Таисия смахнула слезу, застегнув ему дошку и старательно укутав горло, прижалась к груди:
– Ворчун ты мой беспокойный… Ох, и ворчунок ты у меня, Андриан, знал бы хоть кто!
– А ты не знала? – выставлялся грудью Андриан Изотович. – Навовсе не знала, с бухты-барахты я на тебя свалился? – И опасливо как-то шел на нее.
– Знала, знала, – сказала она поспешно, на всякий случай, отступая к порожку. – Пошли уж, каменка банная.
– Что это?
– Горячая – обжигает, о холодную обдерешься.
– Топи почаще и будет порядок… – Сделав не предугадываемый Таисией резкий шаг, он сцапал ее, стиснул – косточки затрещали, шепнул горячо, как в давнее-давнее время: – Завтра же сходим, давно дожидаюсь.
– Ну вот, это ты, узнаю сивого мерина, – обмякла Таисия.
3
Едва ли кто видел ее такой обессиленной и беспомощной, как в минувшие недели, опасающейся за жизнь безалаберного мужа, безжалостно сжигающего себя. Умела Таисия блюсти чувство собственного достоинства, – необходимость отвечать за свои поступки прививались детям в семье сельских учителей – ее родителей – с малых лет. Из далекого детства она вынесла, как нечто неповторимое и памятное, воспоминания о зимних вечерах с бесконечными пылкими мечтаниями о будущем человечества, самой земли. И в семье, и обществе, с которым Таисия имела дело только через уважаемых в деревне родителей, в последующие девчоночьи годы, особо не задевавшие до какого-то времени, текущую сельскую жизнь она воспринималась достаточно отстраненной. Но откровенно сочувствовала грубеющим на глазах молоденьким сверстницам, оказывающимся после школы на ферме, в свинарниках и коровниках, навсегда расставаясь с былыми мечтаниями.

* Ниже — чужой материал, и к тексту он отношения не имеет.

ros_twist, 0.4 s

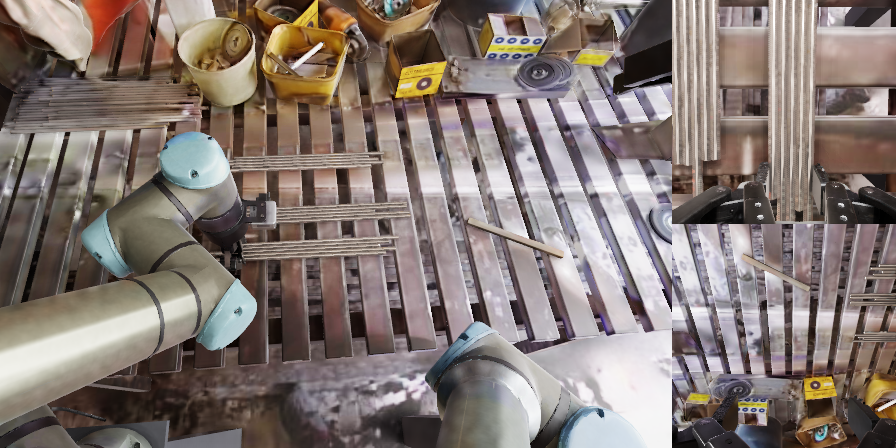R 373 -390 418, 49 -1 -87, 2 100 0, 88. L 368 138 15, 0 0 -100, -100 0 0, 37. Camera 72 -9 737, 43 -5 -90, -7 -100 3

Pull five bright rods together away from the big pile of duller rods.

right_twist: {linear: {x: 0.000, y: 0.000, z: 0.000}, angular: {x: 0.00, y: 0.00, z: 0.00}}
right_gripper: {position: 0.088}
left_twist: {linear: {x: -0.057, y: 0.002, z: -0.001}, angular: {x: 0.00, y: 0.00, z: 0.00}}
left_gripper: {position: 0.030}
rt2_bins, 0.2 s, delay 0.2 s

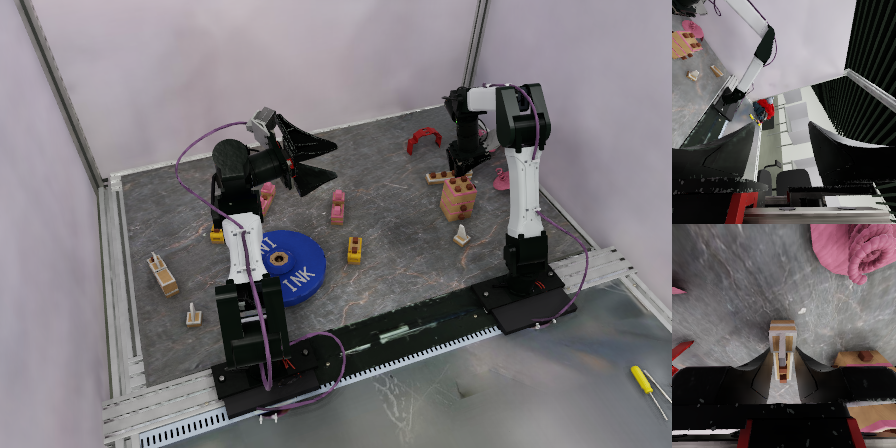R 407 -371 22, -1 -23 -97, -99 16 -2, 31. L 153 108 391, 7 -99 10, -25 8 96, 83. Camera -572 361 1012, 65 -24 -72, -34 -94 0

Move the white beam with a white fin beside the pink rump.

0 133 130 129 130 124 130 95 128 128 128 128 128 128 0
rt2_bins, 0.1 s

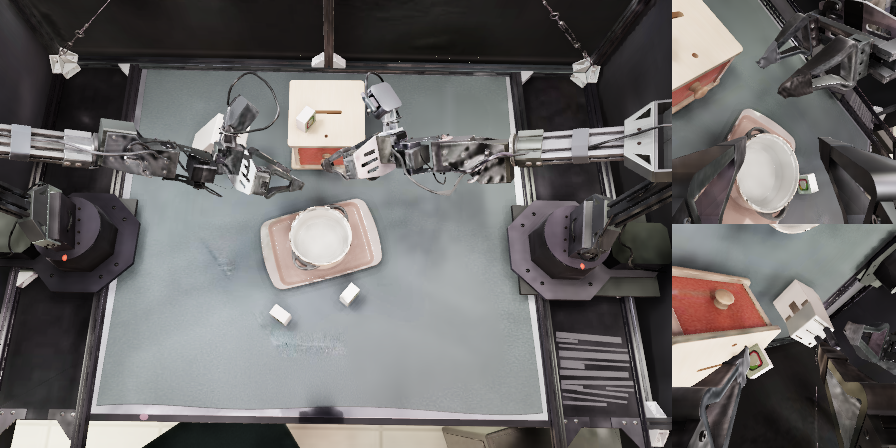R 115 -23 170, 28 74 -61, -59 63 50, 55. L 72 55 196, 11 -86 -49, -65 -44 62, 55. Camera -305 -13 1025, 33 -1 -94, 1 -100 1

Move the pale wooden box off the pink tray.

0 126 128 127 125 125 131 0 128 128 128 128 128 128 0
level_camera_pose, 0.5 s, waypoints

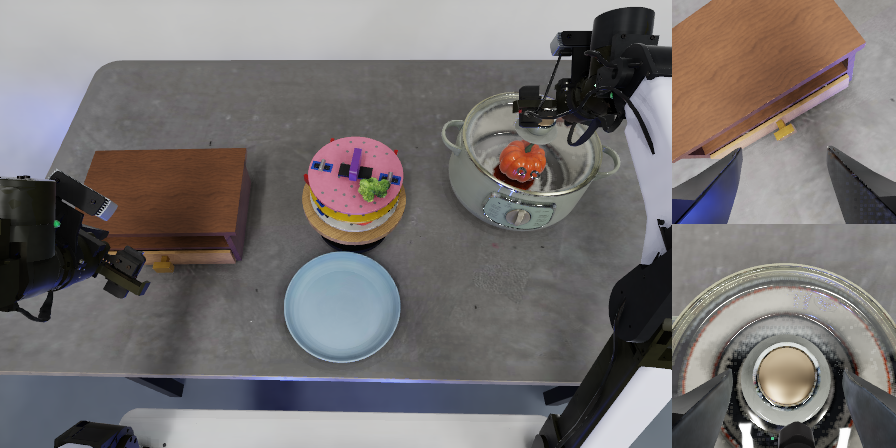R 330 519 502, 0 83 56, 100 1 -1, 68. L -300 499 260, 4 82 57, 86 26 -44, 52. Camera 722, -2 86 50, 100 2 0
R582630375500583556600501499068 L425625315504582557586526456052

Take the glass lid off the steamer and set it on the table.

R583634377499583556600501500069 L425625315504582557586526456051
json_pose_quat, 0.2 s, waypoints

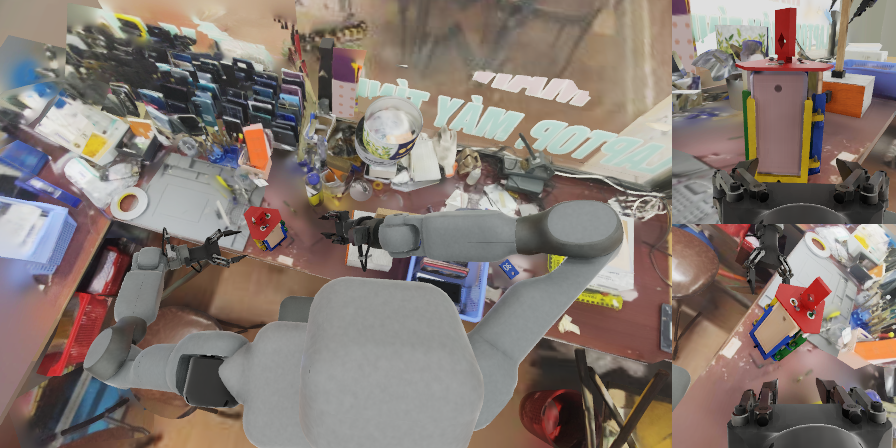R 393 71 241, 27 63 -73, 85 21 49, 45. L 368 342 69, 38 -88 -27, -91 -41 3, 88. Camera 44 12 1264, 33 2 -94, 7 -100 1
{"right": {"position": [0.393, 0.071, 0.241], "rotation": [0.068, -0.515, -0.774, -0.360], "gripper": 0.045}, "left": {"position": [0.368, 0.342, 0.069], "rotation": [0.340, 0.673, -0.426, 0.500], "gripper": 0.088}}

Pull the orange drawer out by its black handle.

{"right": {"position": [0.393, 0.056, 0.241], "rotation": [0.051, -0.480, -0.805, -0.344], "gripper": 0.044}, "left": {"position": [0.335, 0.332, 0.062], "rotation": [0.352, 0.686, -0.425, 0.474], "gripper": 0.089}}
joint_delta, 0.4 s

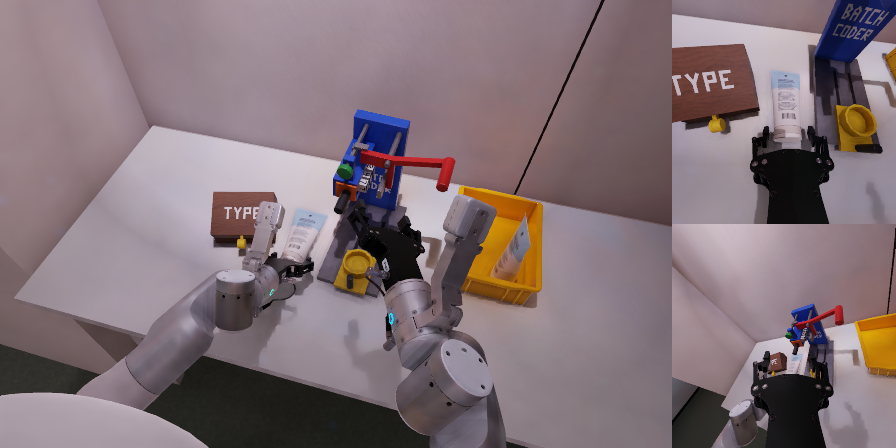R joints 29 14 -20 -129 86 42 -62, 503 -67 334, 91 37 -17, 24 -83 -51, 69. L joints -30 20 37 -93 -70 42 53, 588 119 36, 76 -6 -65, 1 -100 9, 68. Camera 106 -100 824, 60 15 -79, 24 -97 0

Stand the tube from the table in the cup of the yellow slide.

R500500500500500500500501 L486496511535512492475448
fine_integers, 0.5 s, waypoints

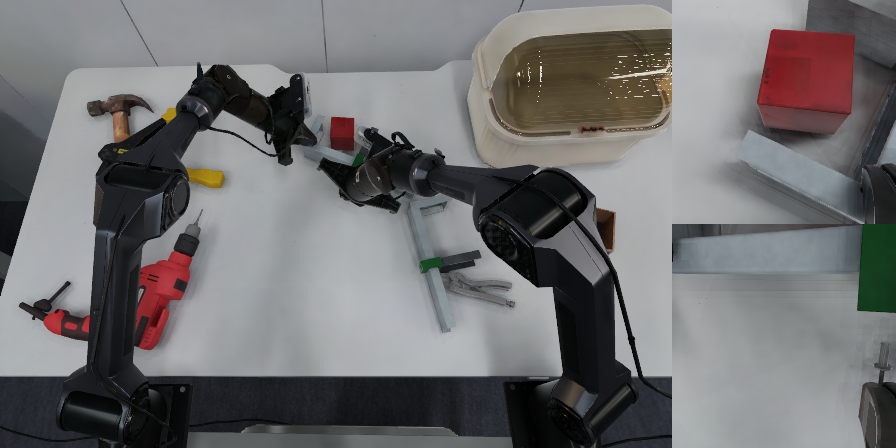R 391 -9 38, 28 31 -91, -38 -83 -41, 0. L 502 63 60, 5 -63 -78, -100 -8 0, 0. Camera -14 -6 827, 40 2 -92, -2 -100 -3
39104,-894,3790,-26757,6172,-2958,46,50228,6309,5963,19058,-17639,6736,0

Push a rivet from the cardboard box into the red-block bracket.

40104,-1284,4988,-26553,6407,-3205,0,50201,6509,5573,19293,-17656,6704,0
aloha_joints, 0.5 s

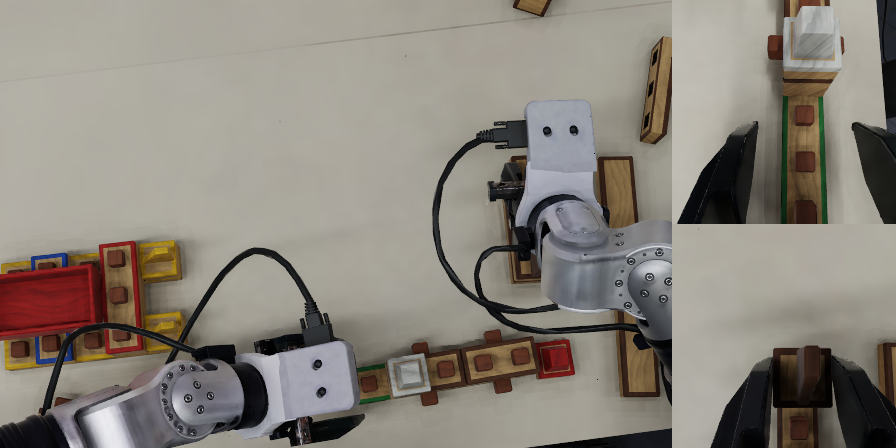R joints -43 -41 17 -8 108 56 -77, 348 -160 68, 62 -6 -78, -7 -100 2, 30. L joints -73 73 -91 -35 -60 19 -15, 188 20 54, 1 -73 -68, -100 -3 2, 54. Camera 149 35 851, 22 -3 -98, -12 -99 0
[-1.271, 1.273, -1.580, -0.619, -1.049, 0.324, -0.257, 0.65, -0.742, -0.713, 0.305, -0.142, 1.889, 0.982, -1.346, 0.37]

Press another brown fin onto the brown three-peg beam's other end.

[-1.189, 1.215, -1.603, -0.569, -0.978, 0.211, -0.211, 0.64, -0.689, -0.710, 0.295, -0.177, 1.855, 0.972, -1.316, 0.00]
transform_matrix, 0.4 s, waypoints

Не окажись на пути Андриана, жизнь ее могла бы пойти другим путем, родители готовились отправить в город, к родне, и посодействовать с поступлением в институт, но Андриан, вскруживший голову…
Не сразу поняв, что Андриан – совсем другой человек, грубее, практичней, неподвластный ее девчоночьей сентиментальности ни в каком состоянии, она сумела избавиться от детских иллюзий тонкого психолога-воспитателя, подражающего педагогу-отцу.
Жить с ним было непросто. На всякую его грубость, она пыталась воздействовать демонстративным отчуждением, сутками не разговаривая. На Андриана подобный метод воздействия совершенно не действовал. Пришлось, по совету опытных односельчанок, самой осваивать и переходить на более понятный ему язык в виде нарочитой грубости, излишней шумливости и ворчания, напрочь отсутствовавшие в отцовском доме, но ставшие необходимыми в новой семейной жизни, действовали сильней и впечатляющей.
Не святым он был, ее муж, ничем не лучше и не хуже других. Будучи виноватым, сильно, безобразно виноватым, не признавал и не принимал ее показного отчуждения, потому что вообще не любил показное. Умея грешить, умел искренне, честно каяться, всегда готовый к суровой расплате.
Так случилось в самый горький час их молодой жизни, когда им завладела Настюха – завладела надолго, – считая нужным похваляться: «Андрианка-то, бабы, опять торкался вечор. Ха-ха, пустила, ведь бригадир!» И словно в насмешку, бесстыдно чередовала его с другими, только еще более распаляя мужика, не терпящего соперничества.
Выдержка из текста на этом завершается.